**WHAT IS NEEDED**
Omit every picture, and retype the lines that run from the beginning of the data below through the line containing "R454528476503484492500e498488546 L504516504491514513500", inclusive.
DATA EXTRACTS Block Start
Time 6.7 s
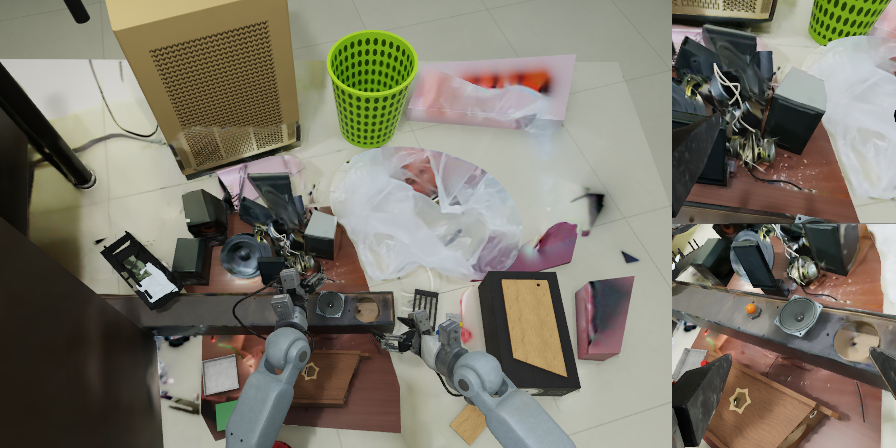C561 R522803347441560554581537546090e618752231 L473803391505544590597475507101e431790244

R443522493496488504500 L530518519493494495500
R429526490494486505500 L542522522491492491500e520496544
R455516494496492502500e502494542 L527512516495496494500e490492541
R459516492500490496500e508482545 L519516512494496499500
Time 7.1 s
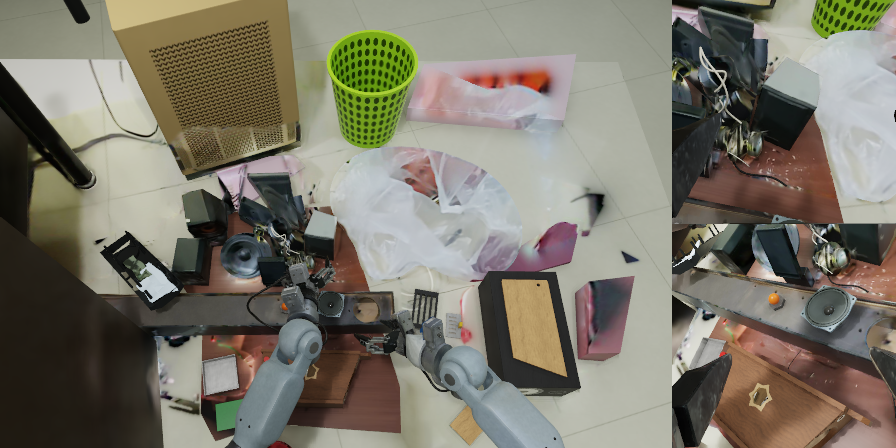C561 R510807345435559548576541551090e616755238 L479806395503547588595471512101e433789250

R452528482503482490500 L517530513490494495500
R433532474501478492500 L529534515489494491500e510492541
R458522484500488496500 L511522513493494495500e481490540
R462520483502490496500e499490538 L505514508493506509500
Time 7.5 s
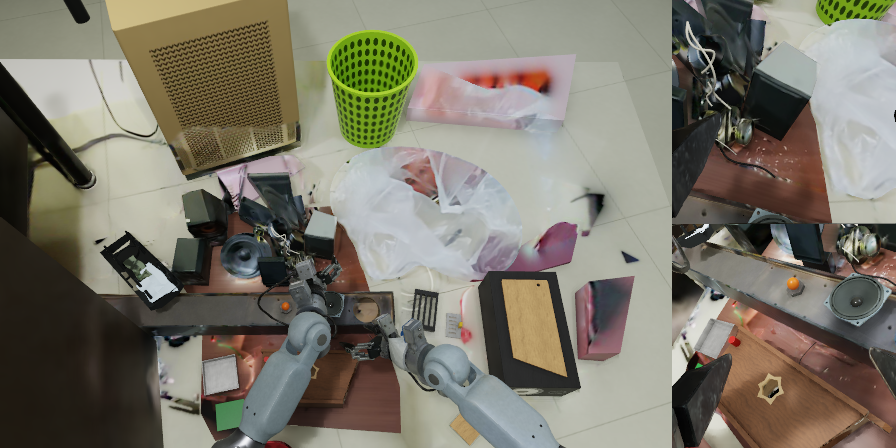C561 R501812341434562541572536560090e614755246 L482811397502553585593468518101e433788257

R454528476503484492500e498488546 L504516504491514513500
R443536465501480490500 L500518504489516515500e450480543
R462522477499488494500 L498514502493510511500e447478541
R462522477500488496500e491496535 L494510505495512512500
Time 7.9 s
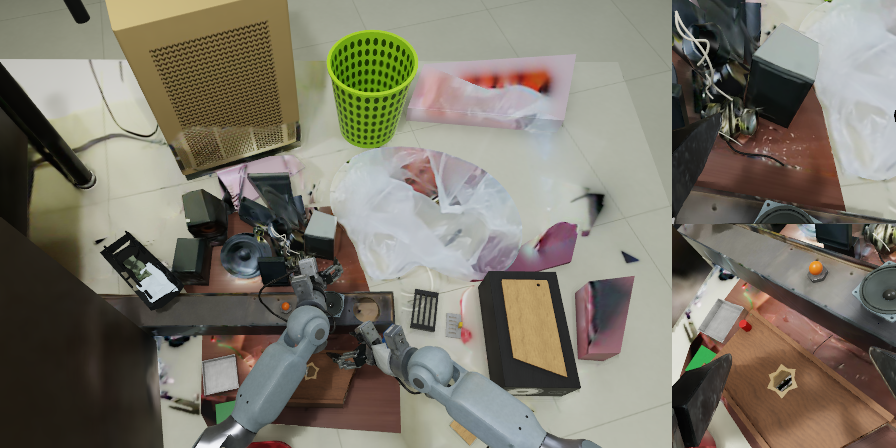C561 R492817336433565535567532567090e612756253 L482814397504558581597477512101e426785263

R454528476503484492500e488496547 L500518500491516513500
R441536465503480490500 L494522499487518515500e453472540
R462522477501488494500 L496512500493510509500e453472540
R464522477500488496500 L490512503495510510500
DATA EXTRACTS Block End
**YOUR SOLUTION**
Time 6.7 s
C561 R522803347441560554581537546090e618752231 L473803391505544590597475507101e431790244

R443522493496488504500 L530518519493494495500
R429526490494486505500 L542522522491492491500e520496544
R455516494496492502500e502494542 L527512516495496494500e490492541
R459516492500490496500e508482545 L519516512494496499500
Time 7.1 s
C561 R510807345435559548576541551090e616755238 L479806395503547588595471512101e433789250

R452528482503482490500 L517530513490494495500
R433532474501478492500 L529534515489494491500e510492541
R458522484500488496500 L511522513493494495500e481490540
R462520483502490496500e499490538 L505514508493506509500
Time 7.5 s
C561 R501812341434562541572536560090e614755246 L482811397502553585593468518101e433788257

R454528476503484492500e498488546 L504516504491514513500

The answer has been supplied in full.